The Beatitudes

Matthew 5:1-12

THE Sermon on the Mount has been twisted to suit more divergent views than any other portion of our Lord’s message. Some have made it the summary of His teaching, as though He said nothing else; while others have transferred it over into a future age with a purely Jewish application, as though it meant nothing for us today. It is true that His message has Israel primarily in mind and its literal fulfillment will be in the kingdom age to come when Christ rules over Israel, but it has a personal spiritual application for us now.

The well-known beatitudes set forth the characteristics of the citizens of His kingdom, and we who believe today should bear these marks of the Mount. The poor in spirit are those who know themselves to be nothing and that their only sufficiency is in Him. They are not necessarily the poor in pocketbook, though, doubtless, most of the poor in spirit are poor in purse. To be poor in one’s own spirit should be the counterpart to being rich in His Spirit: “having nothing, yet possessing all things.”

The mournful are not merely those who mourn in trouble, but rather those who lament their own spiritual weakness and poverty—whose cry is, “Woe is me, for I am undone.” Such tears precede great blessing unless one wallows in self-pity and gets no further.

The meek are the lowly and gentle, not milksops and dish-rag characters as some think. These shall inherit the earth in spite of those who say the only way they could ever get it would be to inherit it. It is the Lamb who finally prevails.

To hunger and thirst after righteousness is a lost experience with most professing Christians—who are too shallow and superficial, or else too fed-up with the lollipops of earth, really to crave deeper blessing. A deep spiritual feast must emanate from a deep hunger and a big appetite!

The merciful are those who are long-suffering toward others, considerate of human weakness, full of love which “suffereth long and is kind.” The pure in heart are those who follow holiness, without which no man shall see the Lord. If the heart be pure there will be no trouble with the conduct, for out of the heart are the issues of life.

The peacemakers are not merely those who arbitrate and settle quarrels, although that is included, but those whose spirit creates an atmosphere of peace. Having peace with God and the peace of God, they make for peace wherever they go.

Few are the persecuted and reviled today for His sake. And, mind you, we are blessed only when we are evil spoken against falsely for His sake. “Falsely for His sake” brings in two important qualifications.

Christians are the salt of the earth, purifying, preserving, creating a thirst for the Water of Life. They keep the earth from putrefaction, as will be proven when the Church is removed.
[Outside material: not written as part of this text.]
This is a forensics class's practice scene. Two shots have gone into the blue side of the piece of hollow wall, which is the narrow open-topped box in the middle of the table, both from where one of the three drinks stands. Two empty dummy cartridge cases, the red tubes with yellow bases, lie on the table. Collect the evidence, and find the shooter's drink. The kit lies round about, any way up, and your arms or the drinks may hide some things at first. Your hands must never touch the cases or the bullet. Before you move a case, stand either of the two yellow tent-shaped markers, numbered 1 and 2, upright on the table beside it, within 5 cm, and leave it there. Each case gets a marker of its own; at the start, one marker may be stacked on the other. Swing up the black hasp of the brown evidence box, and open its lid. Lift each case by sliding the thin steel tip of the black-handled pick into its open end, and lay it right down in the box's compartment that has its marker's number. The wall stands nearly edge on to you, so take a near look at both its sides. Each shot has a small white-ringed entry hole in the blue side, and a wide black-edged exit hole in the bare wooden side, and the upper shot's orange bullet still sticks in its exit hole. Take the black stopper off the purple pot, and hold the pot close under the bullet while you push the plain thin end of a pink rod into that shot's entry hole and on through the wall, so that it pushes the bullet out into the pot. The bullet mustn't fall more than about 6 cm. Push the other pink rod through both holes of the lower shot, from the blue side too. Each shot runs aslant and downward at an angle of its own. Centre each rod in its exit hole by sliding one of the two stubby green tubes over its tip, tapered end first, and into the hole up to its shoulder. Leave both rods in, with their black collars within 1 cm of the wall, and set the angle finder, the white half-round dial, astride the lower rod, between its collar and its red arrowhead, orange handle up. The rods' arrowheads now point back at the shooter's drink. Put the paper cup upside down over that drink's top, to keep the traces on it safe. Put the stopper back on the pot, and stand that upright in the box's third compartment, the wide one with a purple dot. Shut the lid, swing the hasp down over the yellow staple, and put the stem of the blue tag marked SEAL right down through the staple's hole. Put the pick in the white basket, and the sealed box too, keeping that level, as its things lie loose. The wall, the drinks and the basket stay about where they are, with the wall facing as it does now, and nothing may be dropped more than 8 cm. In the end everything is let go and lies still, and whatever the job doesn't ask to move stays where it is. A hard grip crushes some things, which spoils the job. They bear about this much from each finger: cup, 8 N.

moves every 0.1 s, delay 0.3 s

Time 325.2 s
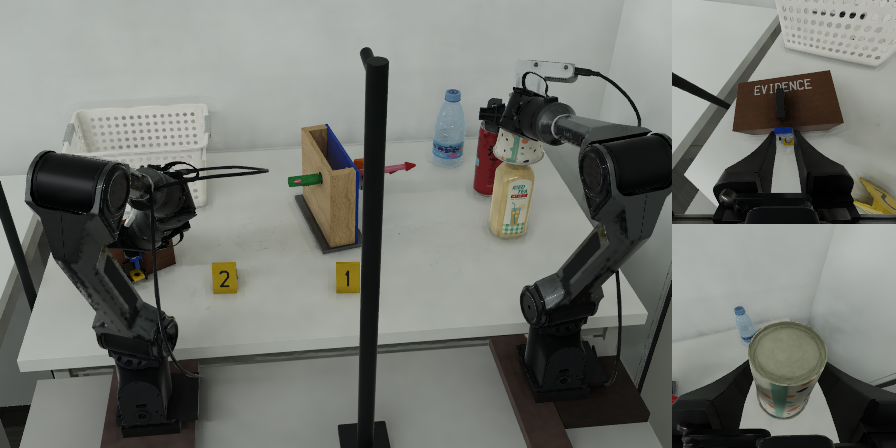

When it is without savor—an empty profession—it is trodden under foot in contempt. We are also the light of the world (Phil. 2:15) even as He is the Light of the world (John 8:12), and our business is not to uniquely shine our light but simply to let it shine that others, seeing, may glorify not us but our Heavenly Father.

2 thoughts on “The Beatitudes

  1. Another excellent article, loaded with wise and subtle insights. “God be merciful to me a sinner” must surely be our starting point, when we realise, through conviction of our sins, just how we have hurt, slandered and neglected such a Supreme Sovereign God, who longs to be a Loving Father to us as His children, but more often than not we choose and prefer to go our own way (to our own detriment) and, if unchecked, on to an Eternal destiny where we are forever separated from the Creative Power and Source of our brief existence.